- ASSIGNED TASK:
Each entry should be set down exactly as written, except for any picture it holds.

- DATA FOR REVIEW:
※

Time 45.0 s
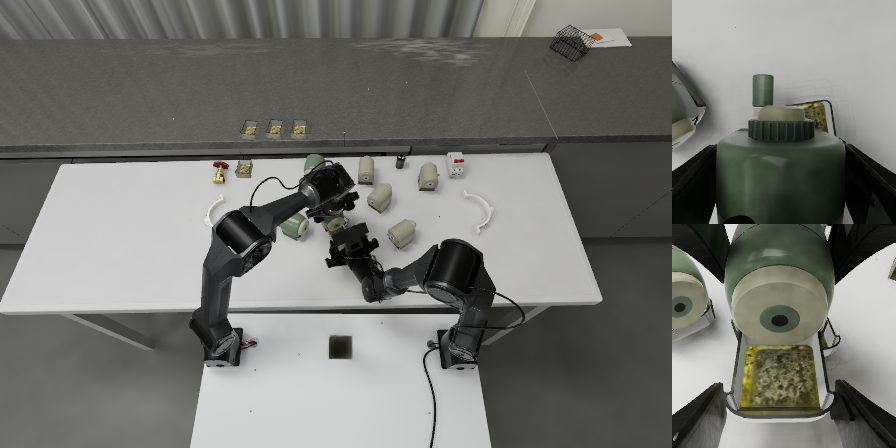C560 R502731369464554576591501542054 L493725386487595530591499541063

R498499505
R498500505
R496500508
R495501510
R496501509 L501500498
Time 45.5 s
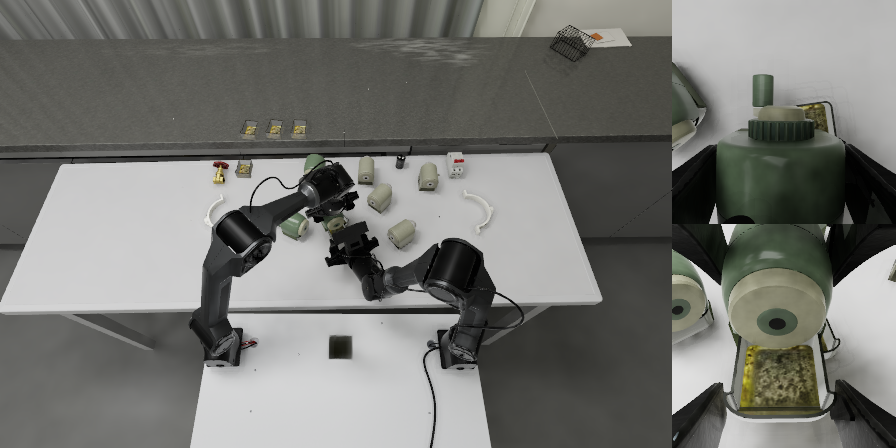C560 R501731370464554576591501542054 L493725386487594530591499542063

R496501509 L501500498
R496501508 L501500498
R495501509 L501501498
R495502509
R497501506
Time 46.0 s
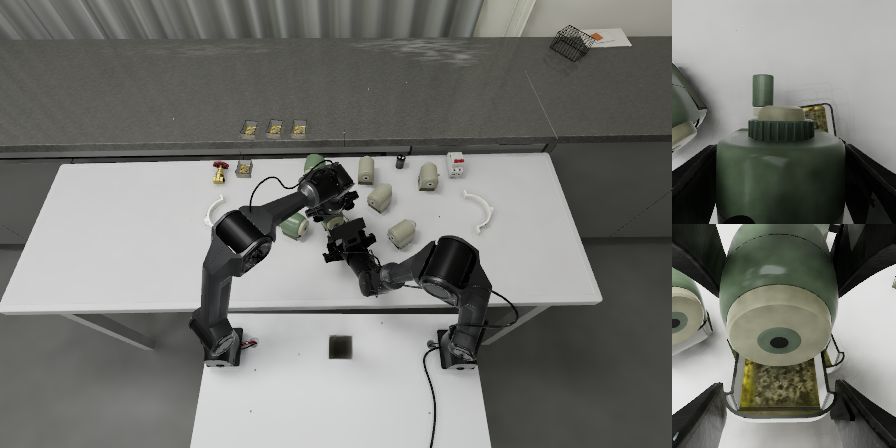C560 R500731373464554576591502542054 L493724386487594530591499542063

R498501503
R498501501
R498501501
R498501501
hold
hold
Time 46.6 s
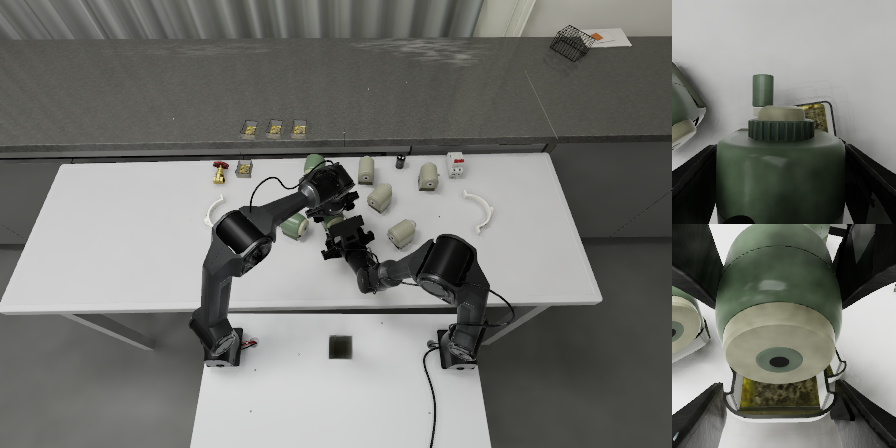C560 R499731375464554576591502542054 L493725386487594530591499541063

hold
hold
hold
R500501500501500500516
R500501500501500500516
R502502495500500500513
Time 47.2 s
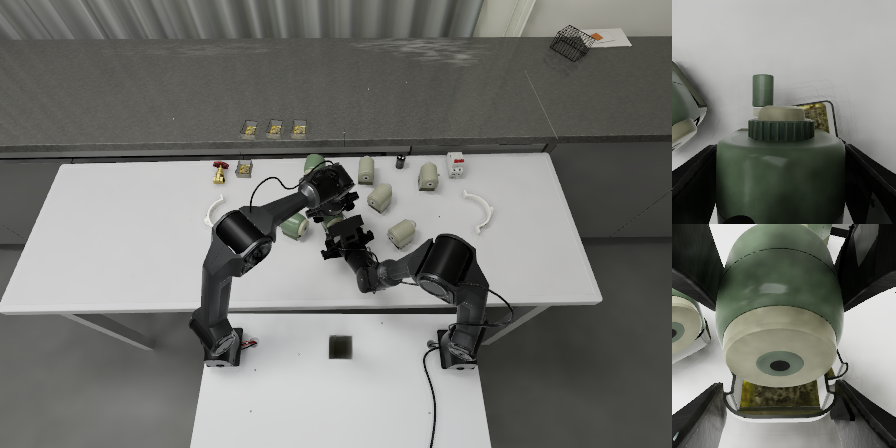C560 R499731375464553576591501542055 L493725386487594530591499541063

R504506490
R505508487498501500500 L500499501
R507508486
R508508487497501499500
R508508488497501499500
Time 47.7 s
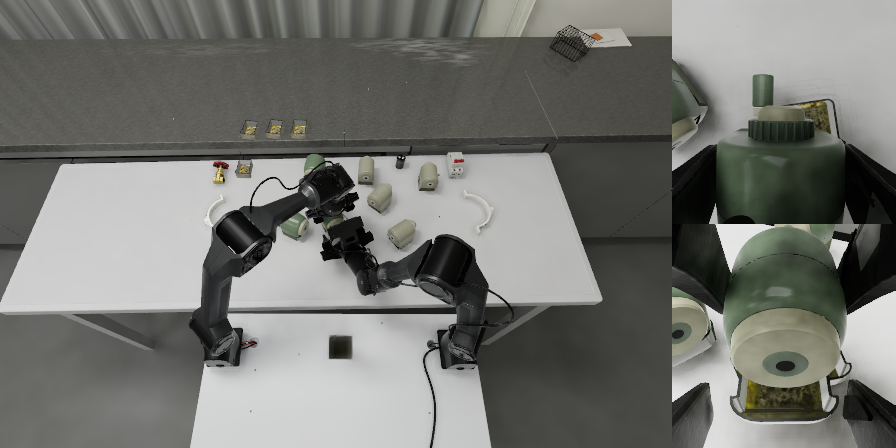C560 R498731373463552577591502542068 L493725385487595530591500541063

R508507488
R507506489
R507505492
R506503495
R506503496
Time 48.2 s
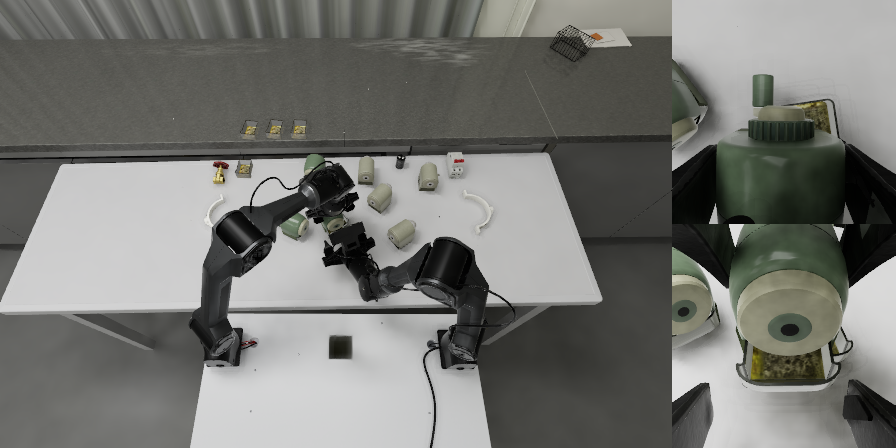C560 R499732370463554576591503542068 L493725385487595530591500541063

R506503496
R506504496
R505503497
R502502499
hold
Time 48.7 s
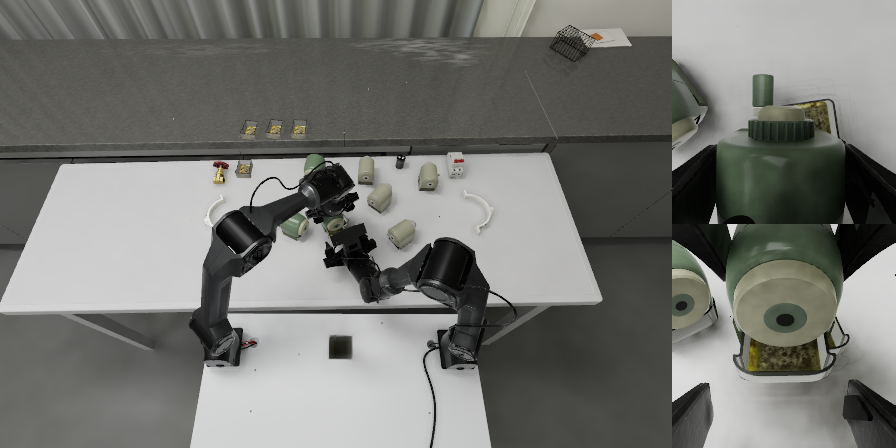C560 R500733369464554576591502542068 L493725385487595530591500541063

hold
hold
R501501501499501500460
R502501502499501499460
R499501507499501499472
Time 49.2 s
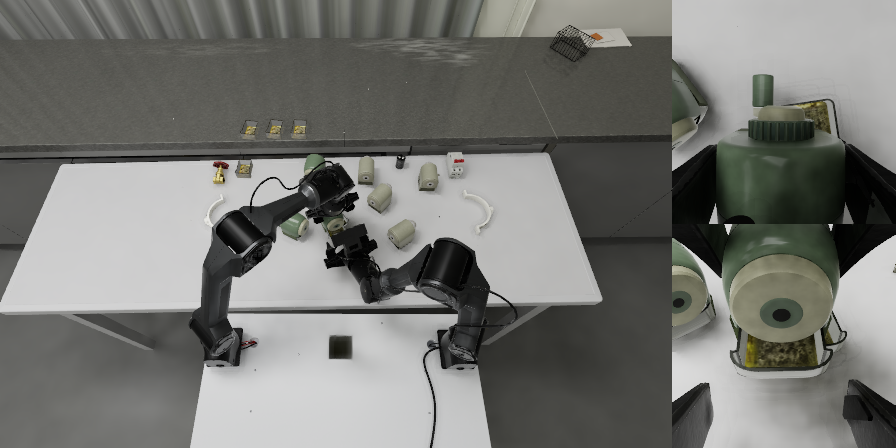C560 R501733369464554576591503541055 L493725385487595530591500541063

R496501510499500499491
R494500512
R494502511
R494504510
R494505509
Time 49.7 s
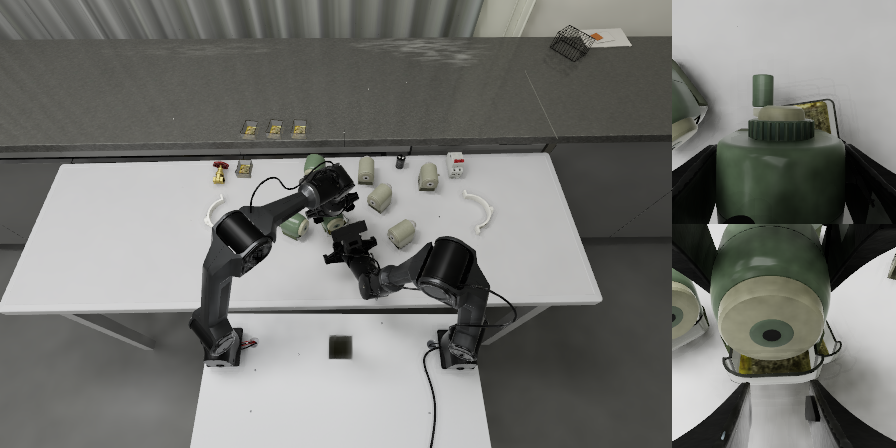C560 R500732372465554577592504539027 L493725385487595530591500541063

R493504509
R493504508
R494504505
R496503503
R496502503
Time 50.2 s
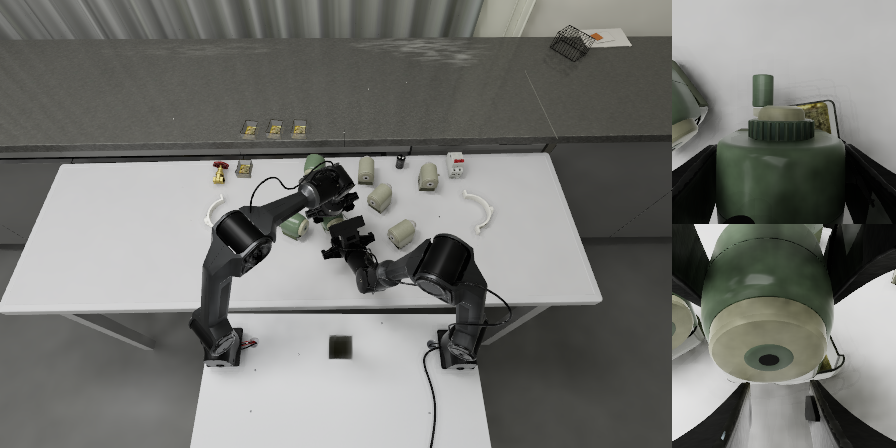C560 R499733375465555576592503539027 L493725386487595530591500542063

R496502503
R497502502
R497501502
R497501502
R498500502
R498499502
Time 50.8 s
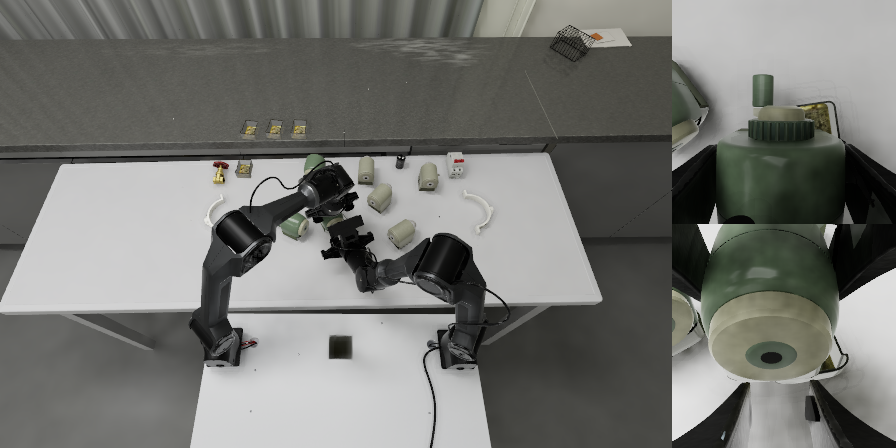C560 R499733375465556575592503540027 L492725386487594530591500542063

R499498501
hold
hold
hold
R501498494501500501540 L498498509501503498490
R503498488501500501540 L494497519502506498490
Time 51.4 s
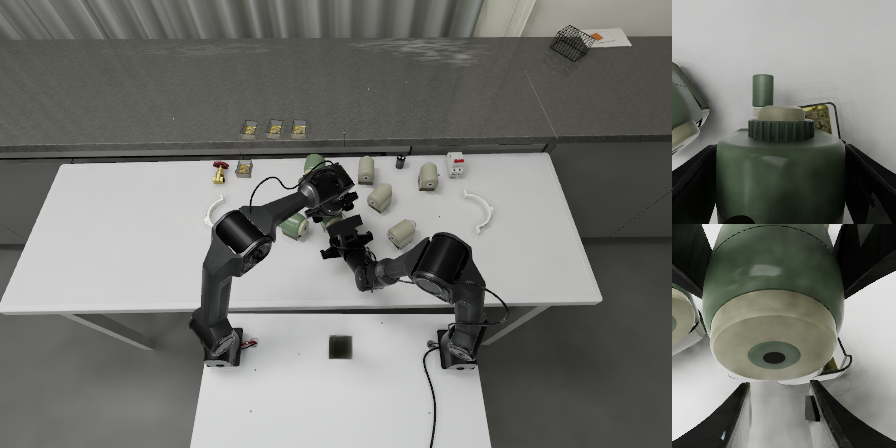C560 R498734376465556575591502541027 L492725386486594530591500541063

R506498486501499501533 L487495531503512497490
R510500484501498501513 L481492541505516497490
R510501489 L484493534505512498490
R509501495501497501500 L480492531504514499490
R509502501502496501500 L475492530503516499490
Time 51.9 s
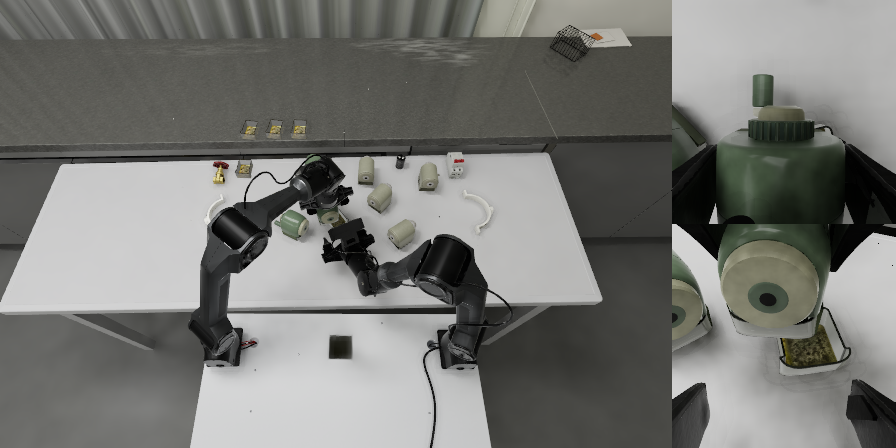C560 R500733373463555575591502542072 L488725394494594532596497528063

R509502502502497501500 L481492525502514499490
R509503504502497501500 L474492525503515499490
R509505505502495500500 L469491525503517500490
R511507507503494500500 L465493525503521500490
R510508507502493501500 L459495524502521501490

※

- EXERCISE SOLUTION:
Time 45.0 s
C560 R502731369464554576591501542054 L493725386487595530591499541063

R498499505
R498500505
R496500508
R495501510
R496501509 L501500498
Time 45.5 s
C560 R501731370464554576591501542054 L493725386487594530591499542063

R496501509 L501500498
R496501508 L501500498
R495501509 L501501498
R495502509
R497501506
Time 46.0 s
C560 R500731373464554576591502542054 L493724386487594530591499542063

R498501503
R498501501
R498501501
R498501501
hold
hold
Time 46.6 s
C560 R499731375464554576591502542054 L493725386487594530591499541063

hold
hold
hold
R500501500501500500516
R500501500501500500516
R502502495500500500513
Time 47.2 s
C560 R499731375464553576591501542055 L493725386487594530591499541063

R504506490
R505508487498501500500 L500499501
R507508486
R508508487497501499500
R508508488497501499500
Time 47.7 s
C560 R498731373463552577591502542068 L493725385487595530591500541063

R508507488
R507506489
R507505492
R506503495
R506503496
Time 48.2 s
C560 R499732370463554576591503542068 L493725385487595530591500541063

R506503496
R506504496
R505503497
R502502499
hold
Time 48.7 s
C560 R500733369464554576591502542068 L493725385487595530591500541063

hold
hold
R501501501499501500460
R502501502499501499460
R499501507499501499472
Time 49.2 s
C560 R501733369464554576591503541055 L493725385487595530591500541063

R496501510499500499491
R494500512
R494502511
R494504510
R494505509
Time 49.7 s
C560 R500732372465554577592504539027 L493725385487595530591500541063

R493504509
R493504508
R494504505
R496503503
R496502503
Time 50.2 s
C560 R499733375465555576592503539027 L493725386487595530591500542063

R496502503
R497502502
R497501502
R497501502
R498500502
R498499502
Time 50.8 s
C560 R499733375465556575592503540027 L492725386487594530591500542063

R499498501
hold
hold
hold
R501498494501500501540 L498498509501503498490
R503498488501500501540 L494497519502506498490
Time 51.4 s
C560 R498734376465556575591502541027 L492725386486594530591500541063

R506498486501499501533 L487495531503512497490
R510500484501498501513 L481492541505516497490
R510501489 L484493534505512498490
R509501495501497501500 L480492531504514499490
R509502501502496501500 L475492530503516499490
Time 51.9 s
C560 R500733373463555575591502542072 L488725394494594532596497528063

R509502502502497501500 L481492525502514499490
R509503504502497501500 L474492525503515499490
R509505505502495500500 L469491525503517500490
R511507507503494500500 L465493525503521500490
R510508507502493501500 L459495524502521501490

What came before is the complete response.